6 thoughts on “Recover data from RAM after a crash

  1. anna_of_solar_chargers says:

    Here are some from me:

    Get a hybrid car if you can afford it
    Install solar panels
    Learn something new about alternative energy sources
    Post something online about alternative energy – on a forum, blog, or anywhere.

    Those are my ideas.

    Anna

    http://www.findportablesolarpower.com

  2. anna_of_solar_chargers says:

    Here are some from me:

    Get a hybrid car if you can afford it
    Install solar panels
    Learn something new about alternative energy sources
    Post something online about alternative energy – on a forum, blog, or anywhere.

    Those are my ideas.

    Anna

    http://www.findportablesolarpower.com

  3. Peter says:

    A big thing you can do is e-mail your local power company, or anyone in your local government. Politely ask for a few things: the cancellation of any currently planned coal powered power plants, ask your city to switch to LED traffic lights if they haven’t switched already, and ask your power company to switch to green power.
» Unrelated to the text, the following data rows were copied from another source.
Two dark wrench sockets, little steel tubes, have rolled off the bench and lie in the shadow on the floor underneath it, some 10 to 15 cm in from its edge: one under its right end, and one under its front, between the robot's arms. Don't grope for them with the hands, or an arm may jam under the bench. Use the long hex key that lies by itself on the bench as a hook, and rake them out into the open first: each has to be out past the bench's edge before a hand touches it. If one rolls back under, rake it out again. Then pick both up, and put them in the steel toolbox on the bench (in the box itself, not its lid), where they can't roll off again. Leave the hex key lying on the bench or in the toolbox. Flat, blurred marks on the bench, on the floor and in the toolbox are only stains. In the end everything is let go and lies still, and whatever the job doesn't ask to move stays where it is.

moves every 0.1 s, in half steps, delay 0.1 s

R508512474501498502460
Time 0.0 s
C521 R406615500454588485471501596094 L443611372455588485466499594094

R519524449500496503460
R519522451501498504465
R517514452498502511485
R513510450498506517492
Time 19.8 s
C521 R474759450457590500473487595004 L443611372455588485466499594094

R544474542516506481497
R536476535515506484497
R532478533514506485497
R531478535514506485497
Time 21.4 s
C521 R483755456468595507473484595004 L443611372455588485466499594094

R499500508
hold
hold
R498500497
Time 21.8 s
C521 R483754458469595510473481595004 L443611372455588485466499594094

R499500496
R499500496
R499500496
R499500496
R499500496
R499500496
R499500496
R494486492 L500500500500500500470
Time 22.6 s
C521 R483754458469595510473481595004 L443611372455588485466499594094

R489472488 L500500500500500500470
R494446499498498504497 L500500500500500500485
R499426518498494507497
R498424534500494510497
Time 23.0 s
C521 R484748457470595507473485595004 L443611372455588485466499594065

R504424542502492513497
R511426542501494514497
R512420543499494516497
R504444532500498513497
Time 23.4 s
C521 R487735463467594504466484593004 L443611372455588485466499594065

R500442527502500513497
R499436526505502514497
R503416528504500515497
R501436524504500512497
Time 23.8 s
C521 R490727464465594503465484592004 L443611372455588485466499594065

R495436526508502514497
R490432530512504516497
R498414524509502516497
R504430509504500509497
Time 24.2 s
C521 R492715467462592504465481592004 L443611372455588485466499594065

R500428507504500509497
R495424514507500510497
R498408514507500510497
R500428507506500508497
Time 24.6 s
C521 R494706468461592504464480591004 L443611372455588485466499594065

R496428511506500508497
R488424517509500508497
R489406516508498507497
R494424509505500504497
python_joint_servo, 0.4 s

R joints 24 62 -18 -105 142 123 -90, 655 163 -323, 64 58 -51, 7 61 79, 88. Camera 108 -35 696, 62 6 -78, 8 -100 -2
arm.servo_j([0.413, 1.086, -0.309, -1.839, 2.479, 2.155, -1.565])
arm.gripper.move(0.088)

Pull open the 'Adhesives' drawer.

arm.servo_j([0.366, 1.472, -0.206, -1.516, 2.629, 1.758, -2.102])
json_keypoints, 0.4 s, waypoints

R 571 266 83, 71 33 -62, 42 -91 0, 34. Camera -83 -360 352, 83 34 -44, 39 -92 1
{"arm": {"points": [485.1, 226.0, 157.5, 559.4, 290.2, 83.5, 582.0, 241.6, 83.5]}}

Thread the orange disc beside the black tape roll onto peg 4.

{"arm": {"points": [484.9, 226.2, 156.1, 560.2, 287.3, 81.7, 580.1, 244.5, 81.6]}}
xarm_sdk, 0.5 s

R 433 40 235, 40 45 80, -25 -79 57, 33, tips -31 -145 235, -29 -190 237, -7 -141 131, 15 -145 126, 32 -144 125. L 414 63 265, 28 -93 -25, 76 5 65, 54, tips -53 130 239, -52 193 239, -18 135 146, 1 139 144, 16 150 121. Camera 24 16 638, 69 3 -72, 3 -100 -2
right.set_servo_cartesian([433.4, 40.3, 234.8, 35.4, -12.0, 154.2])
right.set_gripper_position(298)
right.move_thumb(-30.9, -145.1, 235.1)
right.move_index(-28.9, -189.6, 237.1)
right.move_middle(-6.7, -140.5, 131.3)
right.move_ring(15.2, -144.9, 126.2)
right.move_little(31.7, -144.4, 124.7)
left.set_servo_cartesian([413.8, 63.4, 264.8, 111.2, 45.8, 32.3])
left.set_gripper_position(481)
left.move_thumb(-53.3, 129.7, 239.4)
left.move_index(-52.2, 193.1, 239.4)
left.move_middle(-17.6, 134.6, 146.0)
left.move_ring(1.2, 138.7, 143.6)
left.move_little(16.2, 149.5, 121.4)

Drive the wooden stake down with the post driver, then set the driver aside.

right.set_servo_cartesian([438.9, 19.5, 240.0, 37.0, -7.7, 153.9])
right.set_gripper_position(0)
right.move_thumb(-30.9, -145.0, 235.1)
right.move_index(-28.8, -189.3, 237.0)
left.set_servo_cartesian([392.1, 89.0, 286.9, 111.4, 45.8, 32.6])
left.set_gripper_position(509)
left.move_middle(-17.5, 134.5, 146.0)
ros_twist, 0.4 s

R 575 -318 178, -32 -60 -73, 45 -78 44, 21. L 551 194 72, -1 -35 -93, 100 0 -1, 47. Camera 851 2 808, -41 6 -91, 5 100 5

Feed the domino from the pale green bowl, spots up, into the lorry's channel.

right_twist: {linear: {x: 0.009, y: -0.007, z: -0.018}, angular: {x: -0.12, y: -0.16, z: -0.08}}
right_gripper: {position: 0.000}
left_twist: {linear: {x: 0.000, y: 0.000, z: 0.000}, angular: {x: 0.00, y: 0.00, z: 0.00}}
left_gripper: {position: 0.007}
    You can also buy green power house. Basically you pay a certain amount a month (in NC it’s $4), and a local organization makes it more affordable for local people and companies to buy and maintain green power sources. A 2 kwh solar system costs a good $20,000. It goes a long way toward powering a house, and it should pay for itself in about 15 years, but if you can’t afford it, buying green power is a good alternative. You sign up on your power bill, and when you do this your not only helping local environmentally friendly organizations, your also telling your power company that you’re concerned about what they’re doing for the environment.

    When you’re at the store, buy locally grown produce over food that has been shipped from elsewhere in the country. For the average item it takes about 10 times more calories to transport it to the store than you get from eating it. Also, support local restaurants that buy local food.

    Buy insulation for your light switches and outlets. You loose a lot of hot or cold air in your house simply because it leaks out of small holes in your walls. All you have to do is buy this insulation (available at home improvement stores), pull off the cover, place the insulation, and screw the cover back on. Besides that, try to open windows instead of turning on the AC.

    You can buy carbon offsets from carbonfund.org. You pay a certain amount of money based on how much carbon you use on average, and the money goes to supporting carbon reducing projects. This is how companies like Whole Foods Market, WalMart and Volkswagen reduce their emissions. Speaking of Whole Foods, if you have one in your area, shop there. They buy local produce when they can, they don’t use plastic bags at the checkout, and they support local environmentally friendly projects.

    Bring your own grocery bag to the store. Whole Foods will give you a 5cent per bag discount, and sells some nice canvas grocery bags that you can use there and elsewhere. However, you can bring your own grocery bag anywhere else too.

    We all do things that are a little wasteful. Keep that in mind, and whenever you catch yourself doing something wasteful (throwing vegetable peels in the garbage, sitting in a parked car with the engine on, etc), make an honest effort to stop. Everything you do helps, no matter how small. The most important thing you can do to help the environment is to be aware, and act on that awareness whenever possible.

Comments are closed.

Discuss this article with the rest of the community on our Discord server!
Tagged

ADVERTISEMENT

Maker Faire Bay Area 2023 - Mare Island, CA

Escape to an island of imagination + innovation as Maker Faire Bay Area returns for its 15th iteration!

Buy Tickets today! SAVE 15% and lock-in your preferred date(s).